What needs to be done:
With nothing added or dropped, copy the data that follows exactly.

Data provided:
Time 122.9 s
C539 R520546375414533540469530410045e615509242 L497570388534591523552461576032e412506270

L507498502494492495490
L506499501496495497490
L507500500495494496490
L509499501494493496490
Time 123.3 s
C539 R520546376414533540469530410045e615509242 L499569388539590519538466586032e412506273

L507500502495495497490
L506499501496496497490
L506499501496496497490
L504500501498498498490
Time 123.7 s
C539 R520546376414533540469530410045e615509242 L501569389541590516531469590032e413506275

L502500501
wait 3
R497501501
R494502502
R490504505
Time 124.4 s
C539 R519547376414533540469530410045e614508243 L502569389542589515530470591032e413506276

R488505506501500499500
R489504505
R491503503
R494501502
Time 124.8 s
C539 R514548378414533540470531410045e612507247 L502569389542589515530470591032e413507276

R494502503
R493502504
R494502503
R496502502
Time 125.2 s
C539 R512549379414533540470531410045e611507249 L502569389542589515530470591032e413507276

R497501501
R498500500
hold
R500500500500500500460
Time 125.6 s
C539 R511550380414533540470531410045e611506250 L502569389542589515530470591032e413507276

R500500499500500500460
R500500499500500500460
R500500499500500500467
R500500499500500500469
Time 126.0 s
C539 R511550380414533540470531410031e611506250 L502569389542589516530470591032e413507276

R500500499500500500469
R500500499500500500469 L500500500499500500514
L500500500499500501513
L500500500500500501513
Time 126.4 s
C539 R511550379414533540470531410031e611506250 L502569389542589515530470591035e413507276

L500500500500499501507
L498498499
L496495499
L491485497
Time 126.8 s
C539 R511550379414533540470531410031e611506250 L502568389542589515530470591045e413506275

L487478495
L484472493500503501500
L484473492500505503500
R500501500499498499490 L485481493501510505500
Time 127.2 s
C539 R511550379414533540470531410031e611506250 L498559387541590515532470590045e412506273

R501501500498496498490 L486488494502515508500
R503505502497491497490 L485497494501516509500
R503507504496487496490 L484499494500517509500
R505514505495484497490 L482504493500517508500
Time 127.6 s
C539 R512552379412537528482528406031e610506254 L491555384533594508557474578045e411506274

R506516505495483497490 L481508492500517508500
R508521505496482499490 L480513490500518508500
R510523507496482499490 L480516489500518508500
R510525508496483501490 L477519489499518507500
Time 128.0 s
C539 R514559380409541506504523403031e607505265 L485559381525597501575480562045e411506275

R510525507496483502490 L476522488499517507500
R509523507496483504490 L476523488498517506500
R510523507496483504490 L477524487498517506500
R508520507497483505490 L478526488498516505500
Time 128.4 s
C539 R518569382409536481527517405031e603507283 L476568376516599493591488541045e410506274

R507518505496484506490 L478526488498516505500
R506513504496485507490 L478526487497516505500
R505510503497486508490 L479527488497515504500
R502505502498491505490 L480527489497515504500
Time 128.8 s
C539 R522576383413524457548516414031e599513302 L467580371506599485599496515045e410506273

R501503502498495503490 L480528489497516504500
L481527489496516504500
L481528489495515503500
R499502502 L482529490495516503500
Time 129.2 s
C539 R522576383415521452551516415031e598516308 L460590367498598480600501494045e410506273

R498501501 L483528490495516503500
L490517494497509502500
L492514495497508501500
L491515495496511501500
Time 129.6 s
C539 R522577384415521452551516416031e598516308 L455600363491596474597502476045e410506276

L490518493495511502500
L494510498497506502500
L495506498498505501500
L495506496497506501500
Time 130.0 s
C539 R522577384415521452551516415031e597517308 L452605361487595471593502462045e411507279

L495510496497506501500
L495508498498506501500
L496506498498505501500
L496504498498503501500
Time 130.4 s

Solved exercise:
Time 122.9 s
C539 R520546375414533540469530410045e615509242 L497570388534591523552461576032e412506270

L507498502494492495490
L506499501496495497490
L507500500495494496490
L509499501494493496490
Time 123.3 s
C539 R520546376414533540469530410045e615509242 L499569388539590519538466586032e412506273

L507500502495495497490
L506499501496496497490
L506499501496496497490
L504500501498498498490
Time 123.7 s
C539 R520546376414533540469530410045e615509242 L501569389541590516531469590032e413506275

L502500501
wait 3
R497501501
R494502502
R490504505
Time 124.4 s
C539 R519547376414533540469530410045e614508243 L502569389542589515530470591032e413506276

R488505506501500499500
R489504505
R491503503
R494501502
Time 124.8 s
C539 R514548378414533540470531410045e612507247 L502569389542589515530470591032e413507276

R494502503
R493502504
R494502503
R496502502
Time 125.2 s
C539 R512549379414533540470531410045e611507249 L502569389542589515530470591032e413507276

R497501501
R498500500
hold
R500500500500500500460
Time 125.6 s
C539 R511550380414533540470531410045e611506250 L502569389542589515530470591032e413507276

R500500499500500500460
R500500499500500500460
R500500499500500500467
R500500499500500500469
Time 126.0 s
C539 R511550380414533540470531410031e611506250 L502569389542589516530470591032e413507276

R500500499500500500469
R500500499500500500469 L500500500499500500514
L500500500499500501513
L500500500500500501513
Time 126.4 s
C539 R511550379414533540470531410031e611506250 L502569389542589515530470591035e413507276

L500500500500499501507
L498498499
L496495499
L491485497
Time 126.8 s
C539 R511550379414533540470531410031e611506250 L502568389542589515530470591045e413506275

L487478495
L484472493500503501500
L484473492500505503500
R500501500499498499490 L485481493501510505500
Time 127.2 s
C539 R511550379414533540470531410031e611506250 L498559387541590515532470590045e412506273

R501501500498496498490 L486488494502515508500
R503505502497491497490 L485497494501516509500
R503507504496487496490 L484499494500517509500
R505514505495484497490 L482504493500517508500
Time 127.6 s
C539 R512552379412537528482528406031e610506254 L491555384533594508557474578045e411506274

R506516505495483497490 L481508492500517508500
R508521505496482499490 L480513490500518508500
R510523507496482499490 L480516489500518508500
R510525508496483501490 L477519489499518507500
Time 128.0 s
C539 R514559380409541506504523403031e607505265 L485559381525597501575480562045e411506275

R510525507496483502490 L476522488499517507500
R509523507496483504490 L476523488498517506500
R510523507496483504490 L477524487498517506500
R508520507497483505490 L478526488498516505500
Time 128.4 s
C539 R518569382409536481527517405031e603507283 L476568376516599493591488541045e410506274

R507518505496484506490 L478526488498516505500
R506513504496485507490 L478526487497516505500
R505510503497486508490 L479527488497515504500
R502505502498491505490 L480527489497515504500
Time 128.8 s
C539 R522576383413524457548516414031e599513302 L467580371506599485599496515045e410506273

R501503502498495503490 L480528489497516504500
L481527489496516504500
L481528489495515503500
R499502502 L482529490495516503500
Time 129.2 s
C539 R522576383415521452551516415031e598516308 L460590367498598480600501494045e410506273

R498501501 L483528490495516503500
L490517494497509502500
L492514495497508501500
L491515495496511501500
Time 129.6 s
C539 R522577384415521452551516416031e598516308 L455600363491596474597502476045e410506276

L490518493495511502500
L494510498497506502500
L495506498498505501500
L495506496497506501500
Time 130.0 s
C539 R522577384415521452551516415031e597517308 L452605361487595471593502462045e411507279

L495510496497506501500
L495508498498506501500
L496506498498505501500
L496504498498503501500
Time 130.4 s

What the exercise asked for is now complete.